There are many services on internet that provide the parsing
of address like if someone give an
address you need to parse various parts from the address of US postal format
from then and these can be useful in
many program like marketing etc. to gather data about specific state people
etc..
Here I'm presenting article about how to parse address that
are of US format from text file or any other sources. I coded it to help one of my friend and I am sharing here.
Here main two concepts I have used to program this kind of
parser that is RegEx and Text Processing.

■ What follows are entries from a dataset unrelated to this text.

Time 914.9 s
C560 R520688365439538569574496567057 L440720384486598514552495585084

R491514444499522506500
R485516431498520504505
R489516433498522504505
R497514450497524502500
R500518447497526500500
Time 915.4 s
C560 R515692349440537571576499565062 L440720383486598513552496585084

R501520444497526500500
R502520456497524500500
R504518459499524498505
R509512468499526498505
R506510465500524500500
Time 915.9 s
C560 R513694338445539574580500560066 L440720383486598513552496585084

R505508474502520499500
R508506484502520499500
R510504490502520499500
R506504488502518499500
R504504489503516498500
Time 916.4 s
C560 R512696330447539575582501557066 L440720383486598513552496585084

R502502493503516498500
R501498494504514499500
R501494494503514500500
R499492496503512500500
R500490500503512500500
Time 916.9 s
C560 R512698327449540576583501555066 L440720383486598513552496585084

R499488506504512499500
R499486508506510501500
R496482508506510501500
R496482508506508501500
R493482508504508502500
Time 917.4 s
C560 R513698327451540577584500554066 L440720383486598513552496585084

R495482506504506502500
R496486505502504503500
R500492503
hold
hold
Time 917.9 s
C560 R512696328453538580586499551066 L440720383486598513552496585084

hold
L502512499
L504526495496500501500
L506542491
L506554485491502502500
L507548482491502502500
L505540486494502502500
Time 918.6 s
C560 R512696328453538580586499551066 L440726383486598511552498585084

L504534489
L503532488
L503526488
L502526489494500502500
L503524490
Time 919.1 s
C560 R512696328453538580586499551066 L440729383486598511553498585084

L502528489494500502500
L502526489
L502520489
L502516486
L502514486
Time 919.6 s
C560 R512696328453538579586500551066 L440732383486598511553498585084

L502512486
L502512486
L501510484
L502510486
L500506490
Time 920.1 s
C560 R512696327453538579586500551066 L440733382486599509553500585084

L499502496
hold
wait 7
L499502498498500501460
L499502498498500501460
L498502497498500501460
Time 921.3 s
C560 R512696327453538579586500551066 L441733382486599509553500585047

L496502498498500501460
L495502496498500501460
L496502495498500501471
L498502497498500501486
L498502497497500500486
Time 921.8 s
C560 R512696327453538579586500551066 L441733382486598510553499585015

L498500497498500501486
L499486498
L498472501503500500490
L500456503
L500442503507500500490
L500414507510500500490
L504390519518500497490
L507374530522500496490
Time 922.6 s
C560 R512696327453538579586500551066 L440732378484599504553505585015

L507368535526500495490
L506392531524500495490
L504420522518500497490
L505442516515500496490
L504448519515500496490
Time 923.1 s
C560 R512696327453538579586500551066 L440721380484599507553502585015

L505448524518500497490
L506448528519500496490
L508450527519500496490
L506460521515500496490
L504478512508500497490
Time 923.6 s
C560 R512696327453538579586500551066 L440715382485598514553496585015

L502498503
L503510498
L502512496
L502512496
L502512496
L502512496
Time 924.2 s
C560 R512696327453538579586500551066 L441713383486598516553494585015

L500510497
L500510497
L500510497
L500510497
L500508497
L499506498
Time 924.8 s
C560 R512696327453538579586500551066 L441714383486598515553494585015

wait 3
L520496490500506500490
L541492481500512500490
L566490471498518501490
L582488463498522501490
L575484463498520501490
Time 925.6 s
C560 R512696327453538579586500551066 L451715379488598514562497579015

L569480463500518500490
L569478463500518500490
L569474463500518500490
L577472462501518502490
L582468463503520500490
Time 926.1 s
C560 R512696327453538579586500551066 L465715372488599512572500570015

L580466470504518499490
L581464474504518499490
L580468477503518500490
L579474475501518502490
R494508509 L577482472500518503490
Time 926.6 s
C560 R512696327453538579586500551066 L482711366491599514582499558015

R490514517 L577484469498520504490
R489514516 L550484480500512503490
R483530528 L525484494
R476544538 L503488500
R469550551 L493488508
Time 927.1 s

Here is different format that are of US Postal Address
JEREMY MARTINSON
455 LARKSPUR DR
CALIFORNIA SPRINGS CA 92926-4601
----
MARY ROE
MOBILE SYSTEMS
455 E DRAGMAN K
TUCSON AZ 85705-4589
USA
----
MARY ROE
MOBILE SYSTEMS
500 E DRAGMAN SUITE 5A
TUCSON AZ 85705-4601
USA
----
JOHN DOE
CENTER FOR FINANCIAL ASSISTANCE TO DEPOSED
NIGERIAN ROYALTY
421 E DRACHMAN
TUCSON AZ 85705-7445
USA
Now we need a program that can identify various
parts of these addresses and Store it in csv like format that is consistent so
when we want to retrieve detail based on various parts it's easy to sort
/search the data according to various parts of address like we need to sort it
by postal code / area
I will store various part of these addresses in a class
called Address and then I will write all the address found in Text file to another
Text file in format separated by pipe '|' symbol. If you want you can use
database too here.
It's a text processing program so RegEx and some text processing thinker man would be good here..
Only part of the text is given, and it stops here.